Le lendemain à l’aube, il était déjà au bord de la rivière familière avec son père. L’eau scintillait sous les premiers rayons du soleil, l’air était rempli de quiétude et de fraîcheur. Vladimir disposait son équipement de pêche avec l’habileté d’un maître, tandis que son père l’observait, fier, comme s’il revoyait son propre petit garçon.
Mais à un moment, tandis qu’Ivan Petrovitch était distrait, Vladimir relâcha discrètement la moitié de sa prise dans la rivière. Pas par pitié, mais par amour : il voulait que son père remporte vraiment le pari, qu’il éprouve la même fierté qu’au bon vieux temps.
Le père était aux anges. Il se tapait les cuisses en riant, exhibait son « triomphe » et songeait déjà à fêter ça — peut-être un bain de vapeur, peut-être griller du poisson au feu de bois. Vladimir, à ses côtés, songeait à autre chose : passer le Nouvel An en famille, revoir ses priorités. Dans son esprit germèrent de nouveaux projets — pas d’affaires, pas d’argent, mais des projets personnels et essentiels.
Le soir-même, il retourna sur le banc où il avait rencontré la mystérieuse jeune fille. Elle y était, comme si elle l’attendait. Les cheveux noués en un chignon décontracté, le regard clair et perçant, elle lui offrit un sourire familier.
— Tu ne souhaites pas une nouvelle lecture ? — l’interrogea Vova en s’asseyant.
— Je ne le fais que si je sens que ça en vaut la peine, — répondit-elle d’un air énigmatique.

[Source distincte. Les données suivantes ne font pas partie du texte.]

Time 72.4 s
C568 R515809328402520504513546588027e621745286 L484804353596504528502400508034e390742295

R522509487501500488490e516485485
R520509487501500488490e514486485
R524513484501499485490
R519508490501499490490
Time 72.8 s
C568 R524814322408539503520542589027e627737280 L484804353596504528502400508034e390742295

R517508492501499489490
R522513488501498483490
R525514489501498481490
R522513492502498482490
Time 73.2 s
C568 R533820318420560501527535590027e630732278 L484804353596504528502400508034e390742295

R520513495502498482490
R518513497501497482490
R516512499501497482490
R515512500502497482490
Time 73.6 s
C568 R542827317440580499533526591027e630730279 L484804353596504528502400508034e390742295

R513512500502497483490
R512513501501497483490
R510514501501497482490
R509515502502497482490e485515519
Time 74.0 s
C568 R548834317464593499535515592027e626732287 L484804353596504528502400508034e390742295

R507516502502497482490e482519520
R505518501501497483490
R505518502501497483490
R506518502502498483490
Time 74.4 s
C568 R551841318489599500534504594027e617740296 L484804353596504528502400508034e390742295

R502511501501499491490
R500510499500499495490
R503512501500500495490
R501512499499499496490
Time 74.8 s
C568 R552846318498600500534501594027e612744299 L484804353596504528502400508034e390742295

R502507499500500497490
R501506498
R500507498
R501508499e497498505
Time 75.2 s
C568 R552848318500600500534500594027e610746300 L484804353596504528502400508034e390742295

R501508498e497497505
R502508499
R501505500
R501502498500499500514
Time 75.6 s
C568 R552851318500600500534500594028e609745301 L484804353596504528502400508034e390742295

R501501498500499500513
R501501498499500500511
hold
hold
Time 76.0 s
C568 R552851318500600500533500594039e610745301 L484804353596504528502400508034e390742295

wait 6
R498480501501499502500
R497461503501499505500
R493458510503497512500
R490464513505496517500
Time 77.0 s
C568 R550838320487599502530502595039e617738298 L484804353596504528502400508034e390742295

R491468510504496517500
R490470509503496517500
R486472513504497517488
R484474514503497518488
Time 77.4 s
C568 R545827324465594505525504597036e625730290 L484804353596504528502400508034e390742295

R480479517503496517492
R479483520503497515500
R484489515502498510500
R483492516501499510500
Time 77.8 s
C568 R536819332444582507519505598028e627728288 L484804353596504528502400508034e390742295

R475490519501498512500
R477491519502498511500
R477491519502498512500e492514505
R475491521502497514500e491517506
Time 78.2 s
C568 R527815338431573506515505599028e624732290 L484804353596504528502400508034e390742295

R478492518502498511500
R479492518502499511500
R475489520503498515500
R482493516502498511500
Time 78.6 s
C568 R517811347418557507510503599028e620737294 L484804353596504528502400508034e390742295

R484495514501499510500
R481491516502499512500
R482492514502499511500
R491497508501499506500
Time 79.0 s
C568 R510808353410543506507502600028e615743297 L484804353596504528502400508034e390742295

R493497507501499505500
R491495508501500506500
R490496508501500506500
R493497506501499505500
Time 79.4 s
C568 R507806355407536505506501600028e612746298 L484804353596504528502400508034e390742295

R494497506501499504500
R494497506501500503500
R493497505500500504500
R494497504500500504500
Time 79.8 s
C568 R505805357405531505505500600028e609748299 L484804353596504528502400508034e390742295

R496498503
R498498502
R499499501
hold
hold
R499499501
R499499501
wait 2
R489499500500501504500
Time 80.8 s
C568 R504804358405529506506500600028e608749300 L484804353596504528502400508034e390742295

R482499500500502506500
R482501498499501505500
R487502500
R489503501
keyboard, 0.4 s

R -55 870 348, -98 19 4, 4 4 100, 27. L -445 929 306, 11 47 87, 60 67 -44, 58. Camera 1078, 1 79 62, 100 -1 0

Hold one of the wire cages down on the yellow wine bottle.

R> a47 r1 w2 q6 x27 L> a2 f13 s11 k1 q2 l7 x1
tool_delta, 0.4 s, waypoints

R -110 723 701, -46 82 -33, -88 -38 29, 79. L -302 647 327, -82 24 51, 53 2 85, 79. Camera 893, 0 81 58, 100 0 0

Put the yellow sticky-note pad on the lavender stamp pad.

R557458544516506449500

Il sortit son portefeuille et lui tendit de l’argent :
— Cela te suffira ?
— C’est plus que nécessaire, — répondit-elle, surprise.
— J’ai une proposition pour toi. Je paierai généreusement.
Elle sourit :
— Je suis libre, l’argent n’est pas primordial, mais…
Lorsque Vladimir eut fini d’exposer son projet, elle prit un instant avant de répondre :
— Ton idée est intéressante. Surtout que je suis en vacances.
— Tu étudies ? — demanda-t-il.
— Oui, quatrième année en économie. La voyance reste pour moi un hobby, — répondit-elle, souriante.
Lorsqu’il apprit qu’Astasia, sa nouvelle connaissance, étudiait à la faculté d’économie, il ne put retenir un sourire. Cette combinaison de pragmatisme et d’intuition semblait si contradictoire, et pourtant…
C’était précisément ce mélange qui ferait d’elle l’alliée idéale pour la mission qu’il lui confia.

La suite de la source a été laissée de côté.